– Jakim sposobem możesz dostać tę księgę?
Móri uśmiechnął się ironicznie:
– Muszę zmarłego człowieka przywrócić do życia!
– Nie, ja wychodzę! – jęknął Erling. – Nie nabijaj jej głowy takimi głupstwami, Móri!
– Już nie będę. Ale czy my jesteśmy tutaj bezpieczni?
– Właściwie nie. Bo jeśli wójt zacznie mnie szukać, to prędzej czy później tu przyjdzie. Najlepiej przenieśmy się do Laksevåg. Tam nikt nie będzie szukał ani Tiril, ani żadnego z nas. Ja mogę wziąć konia, natomiast wy będziecie chyba musieli…
– Mój koń czeka niedaleko stąd – przerwał mu Móri. – Jeden z nas może zabrać Tiril.
– A Nero pobiegnie za końmi – dodała Tiril z uśmiechem.
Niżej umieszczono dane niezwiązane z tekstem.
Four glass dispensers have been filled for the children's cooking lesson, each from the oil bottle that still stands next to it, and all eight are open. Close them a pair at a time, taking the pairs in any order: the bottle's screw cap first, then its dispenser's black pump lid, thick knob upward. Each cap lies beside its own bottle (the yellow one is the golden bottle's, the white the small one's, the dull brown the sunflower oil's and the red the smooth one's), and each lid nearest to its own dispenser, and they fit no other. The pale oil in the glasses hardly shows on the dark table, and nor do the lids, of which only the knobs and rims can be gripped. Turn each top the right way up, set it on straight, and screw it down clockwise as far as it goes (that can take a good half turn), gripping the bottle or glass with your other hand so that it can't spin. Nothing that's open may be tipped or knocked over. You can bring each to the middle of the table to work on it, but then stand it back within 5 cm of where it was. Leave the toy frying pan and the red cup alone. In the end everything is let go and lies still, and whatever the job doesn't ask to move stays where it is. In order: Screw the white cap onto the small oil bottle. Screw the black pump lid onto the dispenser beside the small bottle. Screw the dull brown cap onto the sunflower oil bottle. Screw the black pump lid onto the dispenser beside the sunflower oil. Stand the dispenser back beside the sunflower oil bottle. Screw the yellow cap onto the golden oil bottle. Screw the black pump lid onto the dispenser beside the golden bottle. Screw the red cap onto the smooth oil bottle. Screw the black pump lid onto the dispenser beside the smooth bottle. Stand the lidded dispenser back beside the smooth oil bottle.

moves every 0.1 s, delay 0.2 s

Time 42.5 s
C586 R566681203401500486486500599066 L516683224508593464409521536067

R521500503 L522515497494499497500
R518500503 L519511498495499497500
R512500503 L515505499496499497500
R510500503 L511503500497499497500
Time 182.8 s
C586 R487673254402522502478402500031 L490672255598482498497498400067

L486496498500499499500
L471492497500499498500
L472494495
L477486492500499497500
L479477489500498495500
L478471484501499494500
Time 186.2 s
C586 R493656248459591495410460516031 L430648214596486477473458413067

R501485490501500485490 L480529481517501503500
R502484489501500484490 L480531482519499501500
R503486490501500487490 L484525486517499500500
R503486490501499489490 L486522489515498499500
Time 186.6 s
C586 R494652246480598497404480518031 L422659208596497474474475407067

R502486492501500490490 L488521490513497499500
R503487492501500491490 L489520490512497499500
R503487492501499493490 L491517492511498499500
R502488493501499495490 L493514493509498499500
W jednej chwili koszmar ostatnich godzin się rozwiał. Nic jej nie grozi, skoro ma trzech takich przyjaciół!
Kiedy jednak wyszli na ulicę, pojawiły się nowe problemy. Bezdomne psy zwietrzyły Nera i otaczały go teraz kołem, pełne napięcia. Nowy przewodnik stada szczerzył kły i warczał raz po raz głucho. Tiril jednak uspokoiła całą zgraję kilkoma krótkimi słowami.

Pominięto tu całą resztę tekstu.